Tuesday, September 20, 2022

continuing

Aaron M. Danzig, at Arnall Golden Gregory:  "A Tainted Practice? Department of Justice Filter Teams Under Review"

When Michael Avenatti won a mistrial in his wire fraud trial in the Central District of California in August 2021, it was one of the tamer headlines about the infamous suspended lawyer. However, the lack of fanfare belies the significance of the legal issue that led U.S. District Judge James Selna to declare the mistrial. Judge Selna found that the government’s “taint team” had failed to hand over evidence in its possession after a seizure of data from Avenatti’s law offices. Although no willful misconduct was found, the failure to turn the reviewed evidence over materially hindered Avenatti’s ability to defend himself against the government’s charges. This case is one of a number of recent actions to consider the proper use of taint teams, representing a pushback on the government’s handling of privileged materials in investigations.

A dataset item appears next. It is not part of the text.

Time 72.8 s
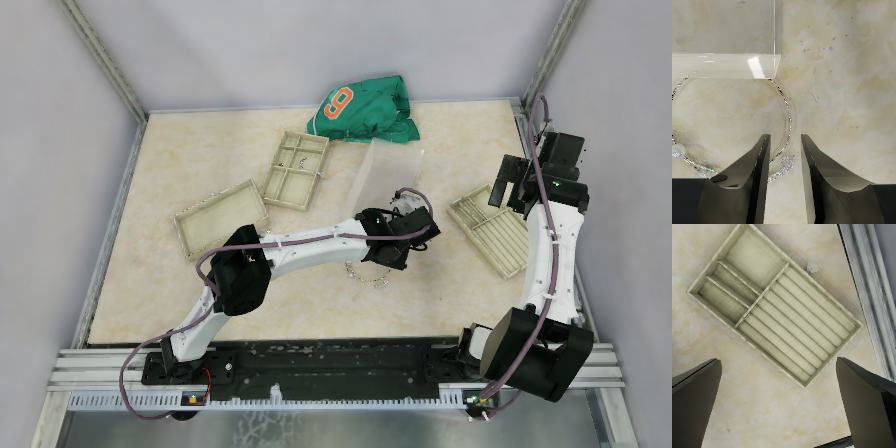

Boies Schiller Flexner: "In the Eye of the Beholder: The DOJ's Overreliance on 'Taint Teams' to Review Privileged Communications"

The “total institutional failure” of the Department of Justice’s handling of privileged material in the ongoing prosecution of former Goldman Sachs banker Roger Ng highlights the serious issues with the use of “filter” or “taint” teams, Sabina Mariella and Matthew L. Schwartz at Boies Schiller Flexner argue.— 

The DOJ uses taint teams to review potentially privileged material and determine what may be shared with the team investigating or prosecuting a case, and what must be withheld as privileged. But the practice, which essentially makes prosecutors the sole arbiter of whether communications are privileged, poses serious risks for both the DOJ and private parties. In the last year alone, the use of filter teams has resulted in at least one mistrial in a high-profile prosecution and substantially impaired the defence in another.

The second link from Taibbi, a moralist and not too bright, but that's not the point. David Boies obviously isn't a moralist.
The angriest legal aid lawyer on twitter (so angry he blocked me) said he'd clerked for Dearie. He positively gushes
And then there are the defense attorneys in national security cases. 
Taibbi is happy to be feted by a columnist for WaPo who thinks he Greenwald are heirs to C. Wright Mills. And that Mills would be at home now at the Claremont Institute
“[The power elite] are in command of the major hierarchies and organizations of modern society. They rule the big corporations. They run the machinery of the state and claim its prerogatives. They direct the military establishment. They occupy the strategic command posts of the social structure, in which are now centered the effective means of the power and the wealth and the celebrity which they enjoy.”

Today, that passage could easily appear in a populist-right publication such as the Claremont Institute’s the American Mind, which denounces the liberal “regime.” If uttered on Fox News or Newsmax, it might be condemned as an example of conspiracism or misinformation that sows discord and undermines confidence in institutions.

And Cooper flags Edward Snowden. 

It hasn’t been a month since President Biden mounted the steps of Philadelphia’s Independence Hall, declaring it his duty to ensure each of us understands the central faction of his political opposition are extremists that “threaten the very foundations of our Republic.” Flanked by the uniformed icons of his military and standing atop a Leni Riefenstahl stage, the leader clenched his fists to illustrate seizing the future from the forces of “fear, division, and darkness.” The words falling from the teleprompter ran rich with the language of violence, a “dagger at the throat” emerging from the “shadow of lies.” 

It's all childish. Taibbi and Snowden: the earnest moralism of libertarian Holden Caulfield, and Snowden's still in Moscow. Willick is something else—"Before coming to The Post in 2022, he was an editorial writer and assistant editorial features editor for the Wall Street Journal,..."—with the dead smile of a teenage Aspie.